5) Understand cost shifting is not cost containment – Managing healthcare expenditures does not mean merely cost shifting increases to employees. It means engaging and communicating with employees around cost drivers, lifestyle obligations and plan changes that are designed to improve health. Many employers opt for open access networks allowing employees the ability to bypass primary care in favor of more expensive specialty care self-referrals. These paternalistic designs limit disruption but drive higher medical inflation which in turn, requires more cost shifting to employees. With new claims and episode of care data helping to designate providers who deliver higher quality and lower cost outcomes, we can design a new healthcare system around superior providers and higher quality outcomes. We can focus on rewarding primary care providers for keeping people healthy instead of bankrupting our system around a legion of medical specialties that are exponentially growing to serve the needs of tomorrow’s chronically and catastrophically ill.
6) Develop a plan – When was the last time your broker or consultant sat down with you during your budget cycle and helped develop your cost assumptions for the coming fiscal year? Every 100bps of medical trend saved translates into dollars contributed to earnings, shareholder value or private equity owner returns. HR and Benefits can been seen in a much more strategic light when a plan is developed and followed – particularly one that drives so much annual cost and increases disproportionately to all other corporate costs each year.

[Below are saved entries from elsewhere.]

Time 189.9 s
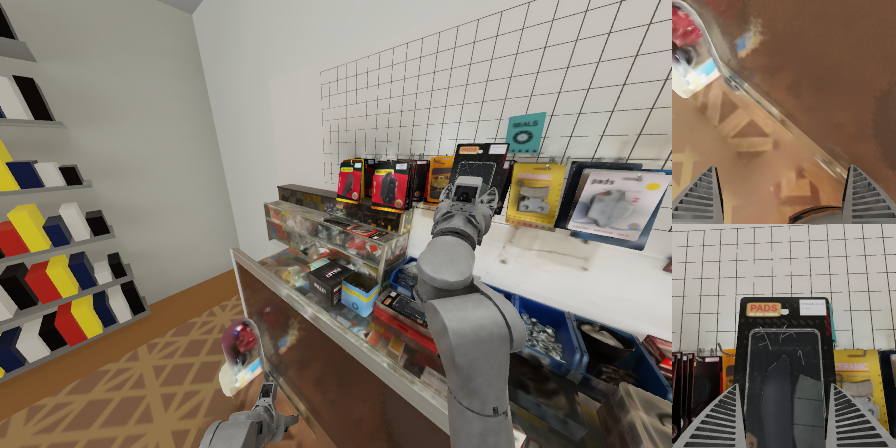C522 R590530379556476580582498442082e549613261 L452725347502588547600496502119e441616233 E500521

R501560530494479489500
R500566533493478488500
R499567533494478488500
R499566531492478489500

7) Participate in provider negotiations – Insurers are often maligned for their business practices. While health plans are clearly focused on shareholders and profits, they are critical partners to managing medical trend. Most insurers privately confide their lack of confidence that employers will support them if they get into a major fee dispute with a large hospital system or medical group. Larger hospital systems are banking on the fact that employers will not tolerate the noise from employees resulting from the loss of a major healthcare system from their network. This lack of solidarity forces the insurer to agree to pay larger fee increases in contract negotiations – leading to higher medical trends for the employer.
8) Calculate broker value as outcomes divided by cost -. There are 28,000 consultants, brokers, financial advisers and agents delivering advice on healthcare to employers across the US. Like any industry, there is wide variability among intermediaries. Many of these middlemen are reactive, focusing on annual plan marketing, issue resolution and administrative support services for HR. In the end, the calculus of determining service value should be outcomes divided by cost. If you cannot measure outcomes (e.g. year over year trend mitigation, claims and vendor performance management) and you do not know what your broker or consultant charges, it is impossible to determine the value of services.

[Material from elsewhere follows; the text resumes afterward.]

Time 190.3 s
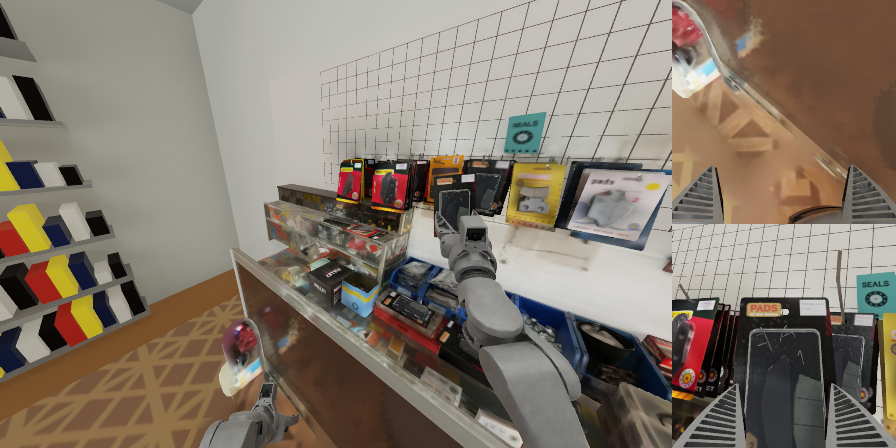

The greatest single asset we possess in American business is our workforce. HR and benefits are the ombudsmen and advocates for these human resources and must use benefit plans as levers to drive productivity and process improvement. Sounds like a big responsibility? It is. While HR and benefit leadership may seem thankless in these dark days of recession, rising medical costs, declining profits and layoffs, it can be a highly rewarding platform for those capable of elevating themselves to the role of business leader – helping ensure the personal health of employees, their families and ultimately their company.